Churnd

A good site I've found for a comprehensive step-by-step list for spyware removal:

http://theflyingpenguin.com/spyware-removal.shtml

It has quite a few tools listed in it that I've found to be invaluable.

Never do this. It's probably the worst way to edit what starts up on your PC.

From my link above, use Mike Lin's Startup Control Panel. It doesn't even need to be installed (therefore can be run off a USB drive), and detects everything being started up on that machine.

rimpainter.com

I agree. Great site. I have nearly used all his techniques and ideas, except for the BHO Demon like Mark suggested. Looks like that is the direction I need to head - that or reformat since Winfixer is still with me...

payyourtoll

Ouch. As already stated, if I were in your shoes (which I have been several times), Hijack it, still a problem, format it.

g' luck mate

Kevin286

I was'nt trying to say that using msconfig was a way of 'editing' the startups, just as a way to quickly see what was loading. Sorry about the confusion.

Any progress yet on removing winfixer?

Dark0perator

Heres how I got rid of winfixer:

While your logged in, press ALT+CTRL+DEL
Under the Processes Teb Locate the Image name or Process Winfixer is running under(usally winfixer.exe)
Remember the image Name or Process name and reboot into safe mode.

Once in safe mode do this-> Start Menu ->Search->Type in the image name or Process Winfixer was running under.

You should now see the location in which the main executable is located.
ALT-CTRL-DEL one more time, Goto the Processes tab, Select the Process Winfixer is running under AGAIN->Right click->End Process Tree

Go back to your search window and delet the lil fugger!

Do your spy sweep again to make sure its lil buddies are toast too. You wanna make sure ALL of them are gone, because one invites the other.

Hope that helps.

No need for stupid programs, regediting or msconfig tweeking.

As long as you cut the head from the snake(i.e the main process) the body will die.

BTW to save your self from further heartache, don't use Wintendow's Internet Exploiter. visit www.Firefox.com and download that browser. Its supported by all websites, it runs a lot faster, built in pop-up blocking and you'll bearly get any lil dirty spyware.

Dark0perator

msconfig is great if you know what your doing.
Just stick to the start-up tab. if you want to edit your services, goto control panel, Administrative tools->services. This is also a great way to disable messanger, Remote Registry(pretty big securty flaw), and Server(leaving this on can allow for a protocol analyzer to sniff out packets being sent over your network.. like passwords, creditcard information.. ect..)I also disable Remote Desktop and Windows Security center as its not needed because I use third party firewalls & antivirus protection.

This is ONLY if you know what your doing. So if your not sure; its best to leave it alone.

midiwall

Chris's warning isn't based on getting yourself in trouble using MSCONFIG, it's based on MSCONFIG being VERY easy to compromise programatically, and thus create a false view of what's being loaded.


And... fwiw, "winfixer" does a good job of hiding itself from the process list (and thus it doesn't show up in the task manager). That as well is pretty easy to do in code.
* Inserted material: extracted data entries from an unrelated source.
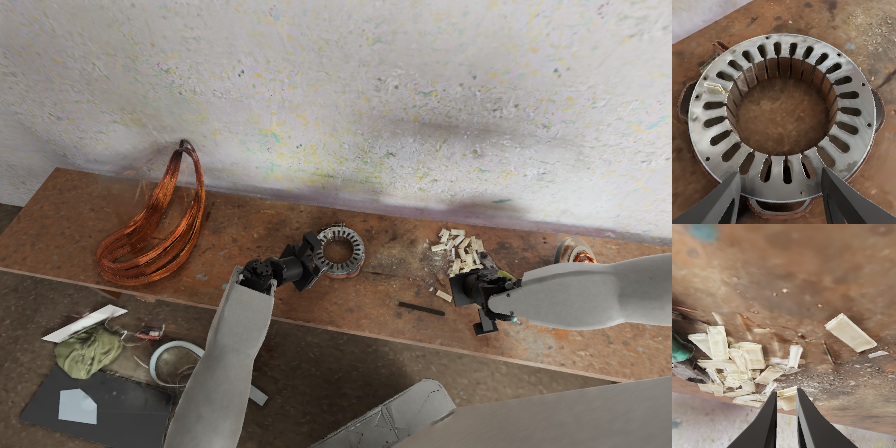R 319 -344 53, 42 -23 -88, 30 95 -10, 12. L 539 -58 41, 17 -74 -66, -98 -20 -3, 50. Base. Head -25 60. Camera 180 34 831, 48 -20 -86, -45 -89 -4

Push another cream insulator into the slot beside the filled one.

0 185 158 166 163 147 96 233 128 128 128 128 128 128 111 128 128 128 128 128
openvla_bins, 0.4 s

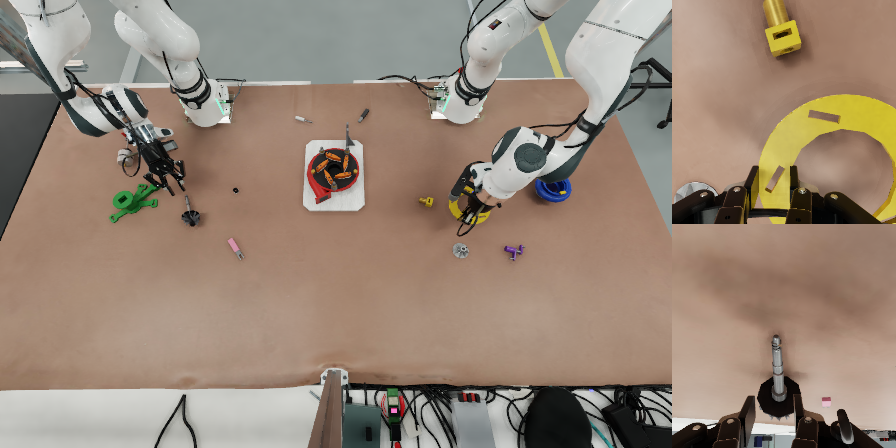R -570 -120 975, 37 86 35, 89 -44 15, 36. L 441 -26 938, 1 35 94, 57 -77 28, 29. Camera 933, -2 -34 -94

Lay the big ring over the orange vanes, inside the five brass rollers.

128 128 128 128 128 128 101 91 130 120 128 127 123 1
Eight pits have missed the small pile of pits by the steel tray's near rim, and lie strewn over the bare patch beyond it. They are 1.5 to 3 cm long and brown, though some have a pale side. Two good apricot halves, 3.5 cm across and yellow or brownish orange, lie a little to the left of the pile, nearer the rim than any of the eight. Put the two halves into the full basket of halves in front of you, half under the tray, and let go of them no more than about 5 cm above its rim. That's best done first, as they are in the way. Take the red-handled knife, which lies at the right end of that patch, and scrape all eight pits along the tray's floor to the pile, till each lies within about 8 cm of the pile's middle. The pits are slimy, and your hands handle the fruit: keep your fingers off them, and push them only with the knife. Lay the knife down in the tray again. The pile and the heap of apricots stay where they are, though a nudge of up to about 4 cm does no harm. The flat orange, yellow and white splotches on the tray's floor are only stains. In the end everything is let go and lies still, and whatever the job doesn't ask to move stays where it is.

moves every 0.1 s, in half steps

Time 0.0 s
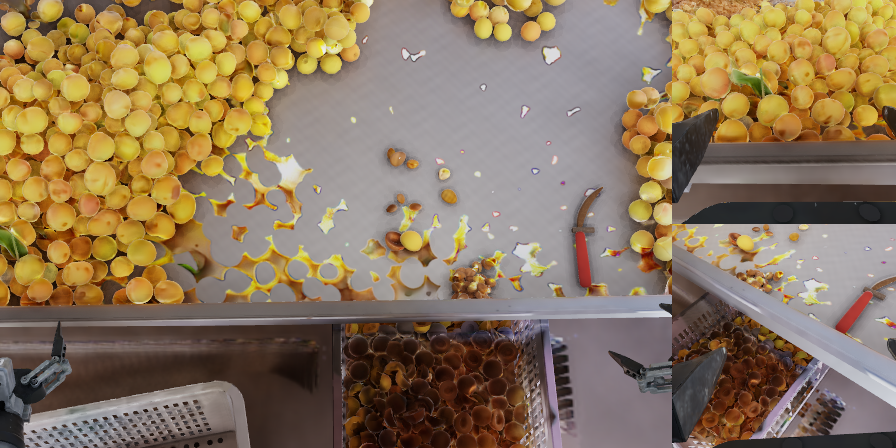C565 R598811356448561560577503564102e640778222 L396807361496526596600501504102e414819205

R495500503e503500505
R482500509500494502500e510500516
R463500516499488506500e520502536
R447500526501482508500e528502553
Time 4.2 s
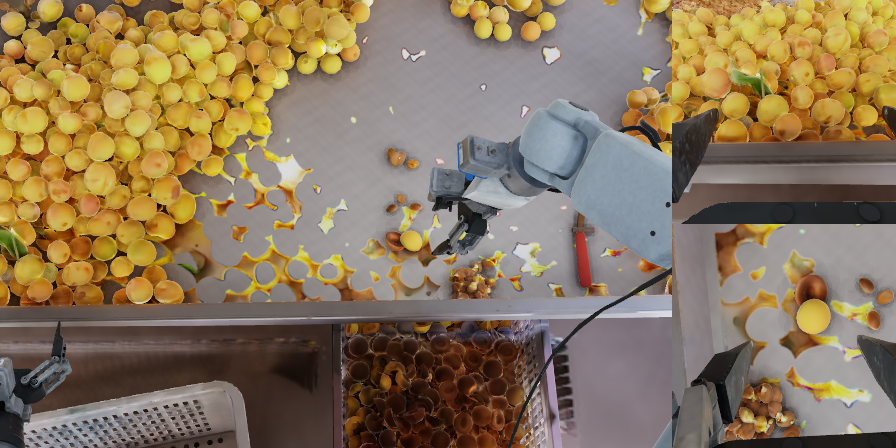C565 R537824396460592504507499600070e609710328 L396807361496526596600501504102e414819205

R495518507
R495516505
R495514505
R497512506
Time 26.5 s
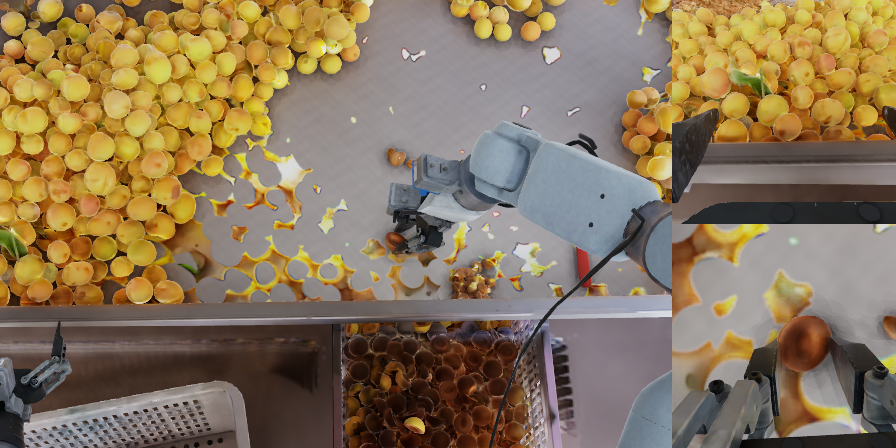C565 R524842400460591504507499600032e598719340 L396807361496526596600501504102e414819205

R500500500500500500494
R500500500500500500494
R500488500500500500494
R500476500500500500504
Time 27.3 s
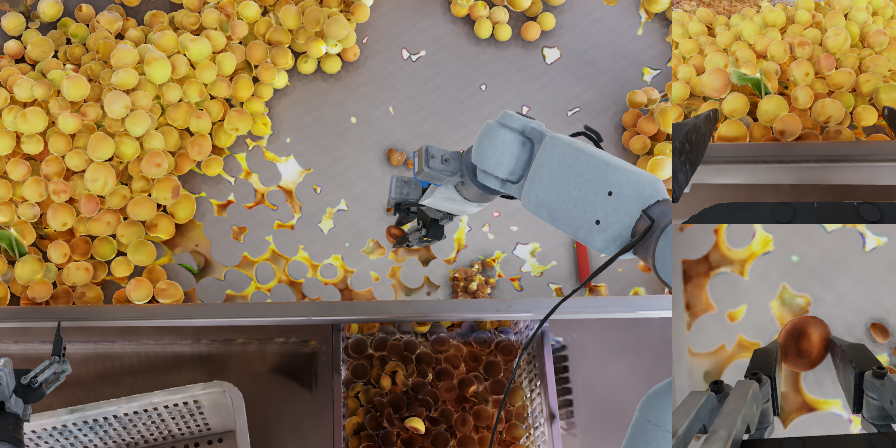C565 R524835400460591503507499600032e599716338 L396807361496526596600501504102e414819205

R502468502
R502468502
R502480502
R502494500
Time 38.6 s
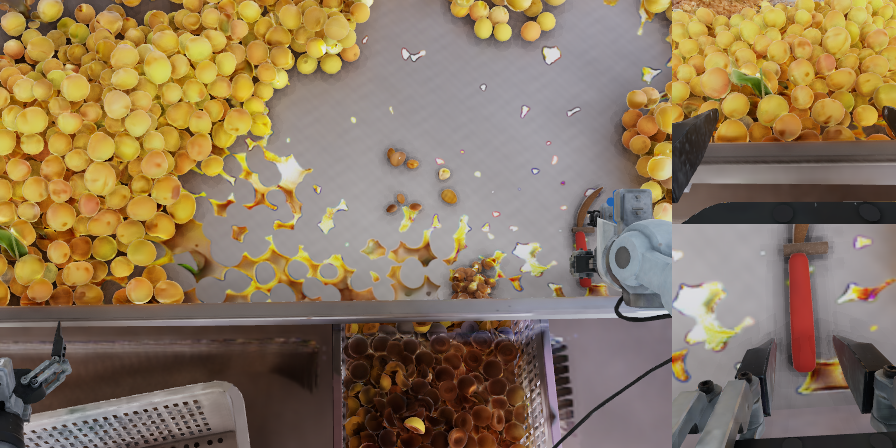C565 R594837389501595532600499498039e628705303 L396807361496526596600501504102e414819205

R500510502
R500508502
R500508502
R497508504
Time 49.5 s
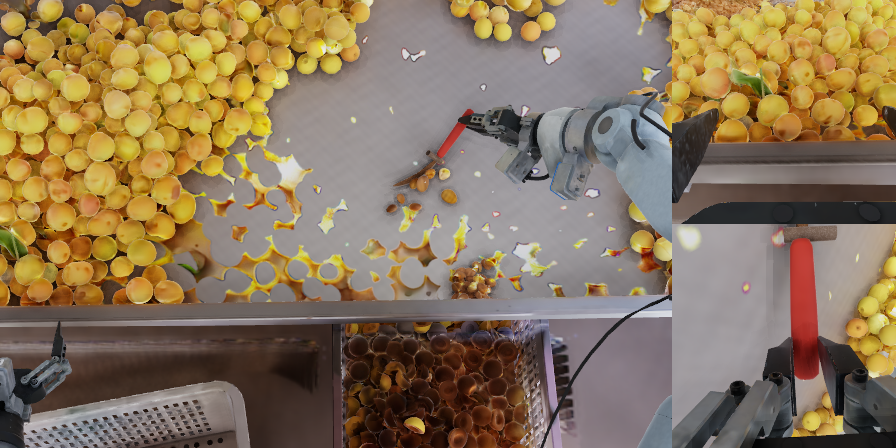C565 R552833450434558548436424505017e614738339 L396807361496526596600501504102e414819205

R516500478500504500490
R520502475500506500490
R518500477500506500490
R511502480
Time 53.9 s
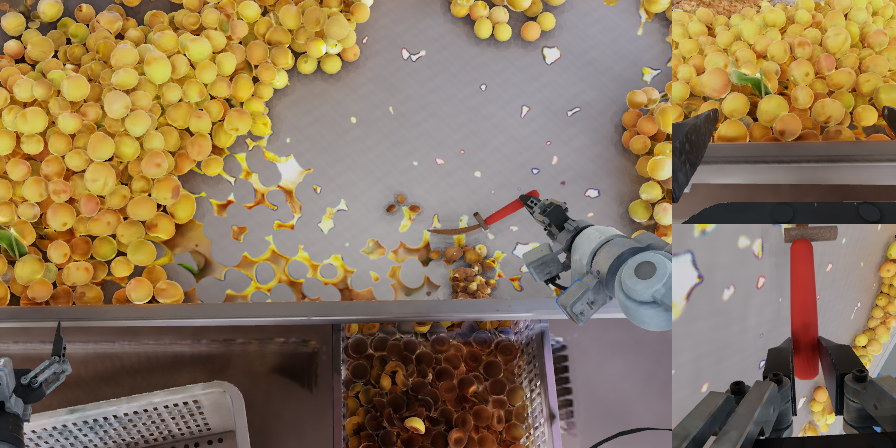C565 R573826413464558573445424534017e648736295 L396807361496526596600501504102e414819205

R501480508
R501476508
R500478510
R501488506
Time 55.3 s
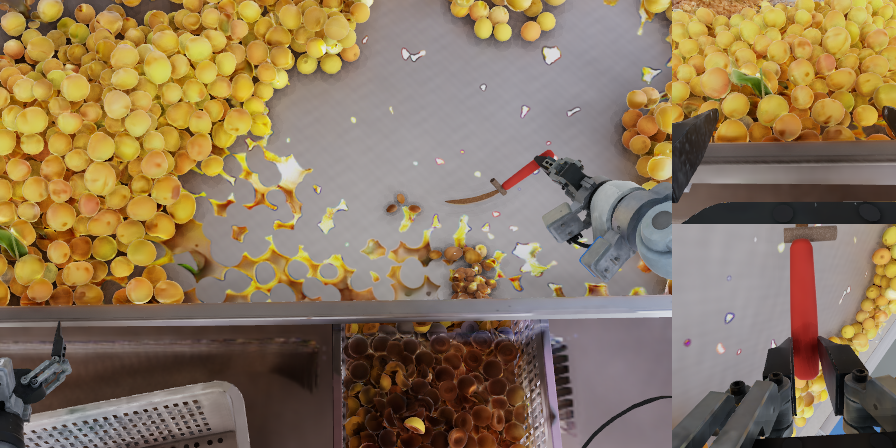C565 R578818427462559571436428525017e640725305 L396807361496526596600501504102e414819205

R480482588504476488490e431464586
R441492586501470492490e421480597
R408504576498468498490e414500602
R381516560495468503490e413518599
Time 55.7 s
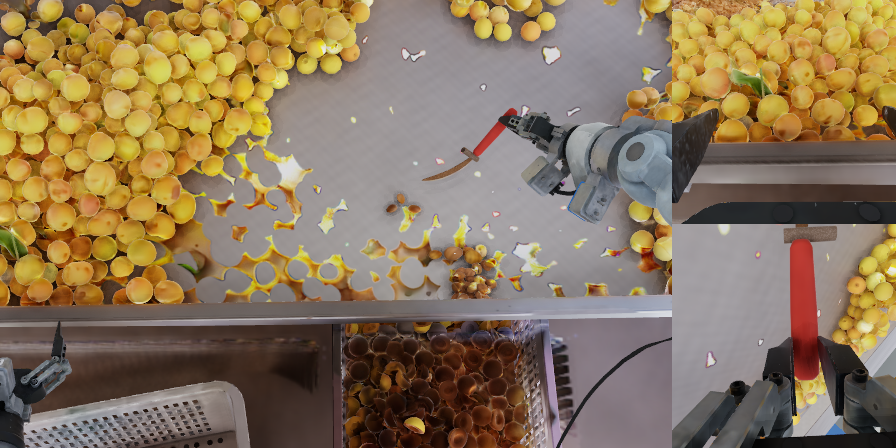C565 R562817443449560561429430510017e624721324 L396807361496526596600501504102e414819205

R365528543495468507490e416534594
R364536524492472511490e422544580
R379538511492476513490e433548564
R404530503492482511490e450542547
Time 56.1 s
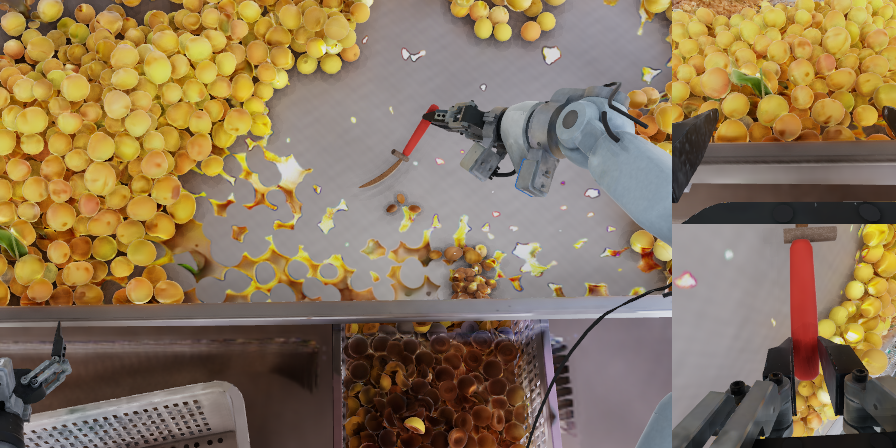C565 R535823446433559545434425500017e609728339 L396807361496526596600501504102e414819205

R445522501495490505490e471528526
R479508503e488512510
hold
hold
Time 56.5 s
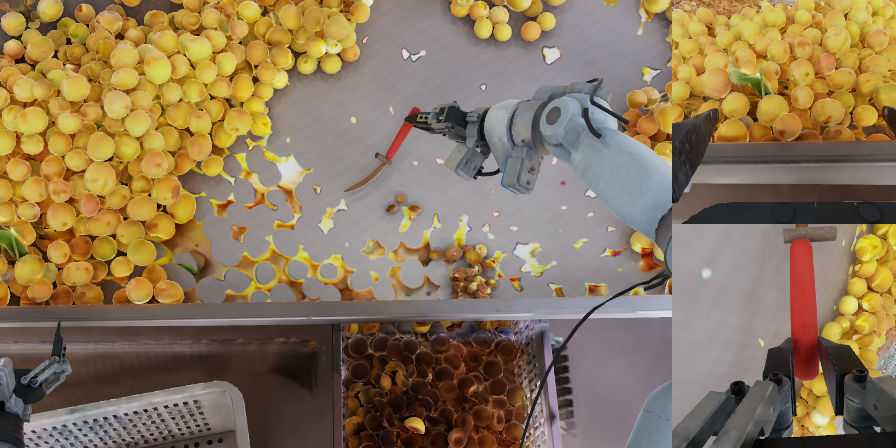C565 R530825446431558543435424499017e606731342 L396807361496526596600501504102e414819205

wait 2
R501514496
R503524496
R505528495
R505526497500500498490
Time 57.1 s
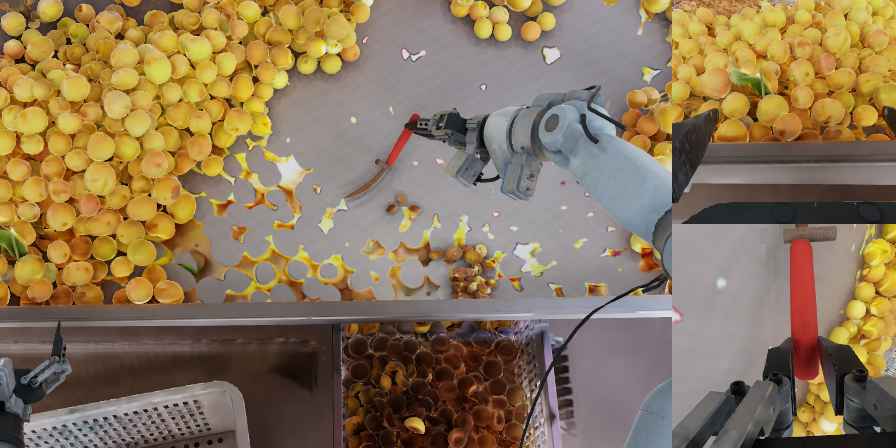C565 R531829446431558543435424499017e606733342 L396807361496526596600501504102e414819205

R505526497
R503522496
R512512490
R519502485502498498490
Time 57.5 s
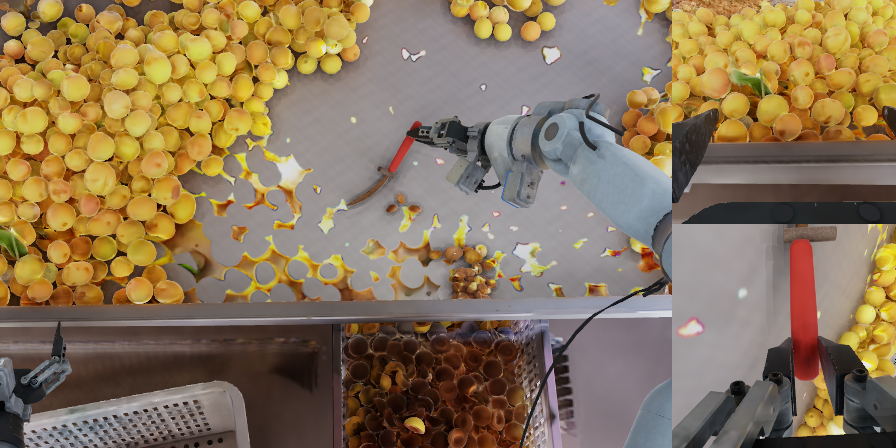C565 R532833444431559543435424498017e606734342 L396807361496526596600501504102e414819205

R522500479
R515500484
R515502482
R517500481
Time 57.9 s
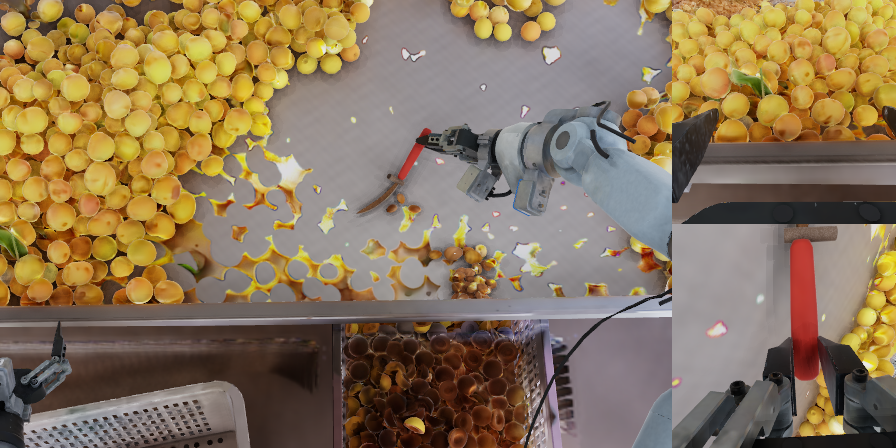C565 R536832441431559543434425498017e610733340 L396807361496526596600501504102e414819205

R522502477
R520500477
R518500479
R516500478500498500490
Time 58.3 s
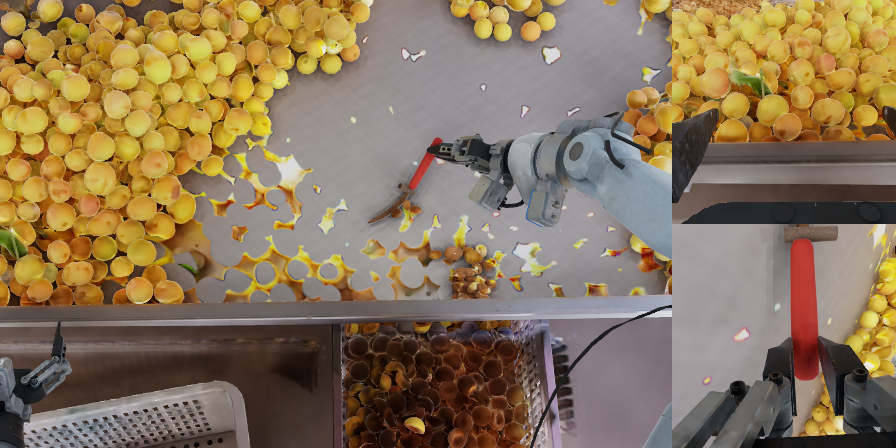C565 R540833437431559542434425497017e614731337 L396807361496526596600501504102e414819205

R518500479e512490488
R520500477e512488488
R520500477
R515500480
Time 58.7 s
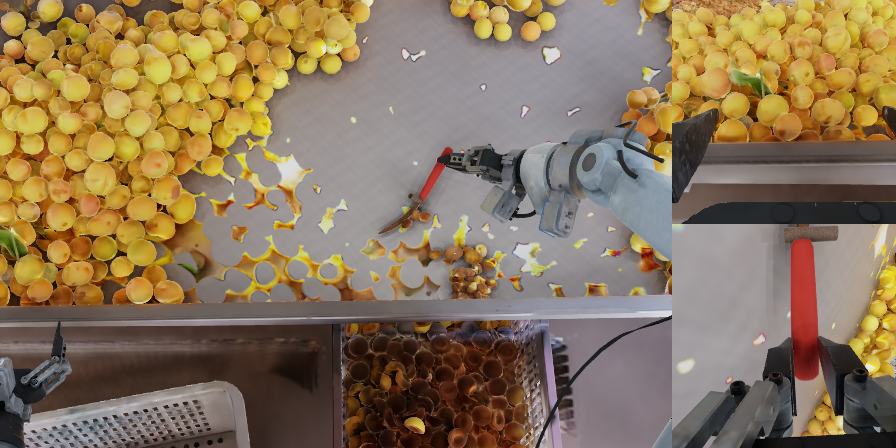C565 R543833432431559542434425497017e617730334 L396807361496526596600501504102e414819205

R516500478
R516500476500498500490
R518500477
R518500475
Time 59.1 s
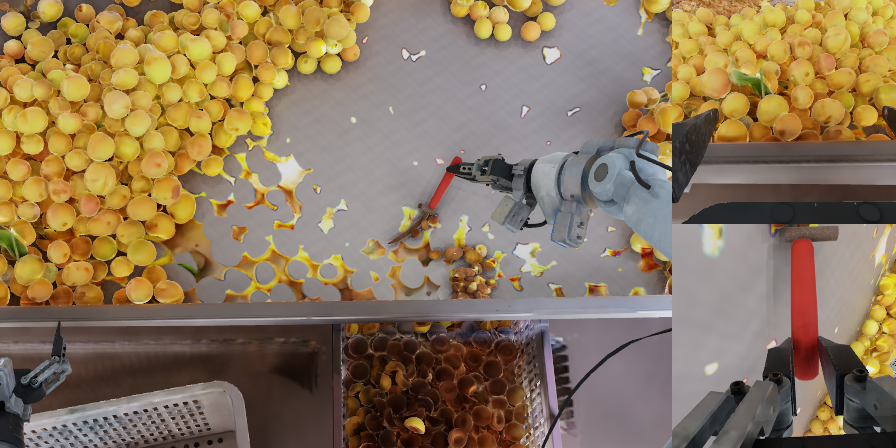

And... Yeah, I _REFUSE_ to use IE for various reasons, this being one of them - but I don't force my beliefs on friends. In this case, my buddy is using IE, so I will work with him to fix the issue.

rimpainter.com

I have also noticed something else about Winfixer. It somehow activates my "work offline" feature. What the heck? This happens EVERY time before Winfixer pops up when I first go to get on the net (cable modem). Then, when I uncheck work offline, Winfixer shows up.

Anybody else notice this?

Dude, I have had just about enough. Anybody know where "Winfixer" is based out of?

mach4

I had this issue a few months back.
The stupid thing tried telling me files on my pc were being accessed and transferred across the net as a ploy to get me to load the program!

Don't know what happened but it just went away.

It did bother the crap out me while it was active though so I feel for you.

midiwall

Christian, man... Are you still fighting this? Holy poo Batman!

Check back at my message #19 on the previous page. Get BHODemon, install it, and at least unhook the thing. Here's the link:

http://www.definitivesolutions.com/bhodemon.htm

I talked to Daryl the other day and he confirms that WinFixer is still dormant on his machine.

rimpainter.com

Will do, thanks Mark!

rimpainter.com

So far so good. BHODemon appears to have done the trick!

midiwall

Kewl... but please go back and read the rest of my old message. BHODemon will disconnect WinFixer from IE, but technically the app is still there, eating memory, just waiting for the (now absent) hook in IE to trigger it.

That doesn't bother everyone, but personally, I don't like crap laying around when I don't know what it is.

The good thing is that you don't have the annoyance.. the bad thing is that it's still on your machine. It _does_ appear though that WinFixer remains 100% dormant without IE poking at it.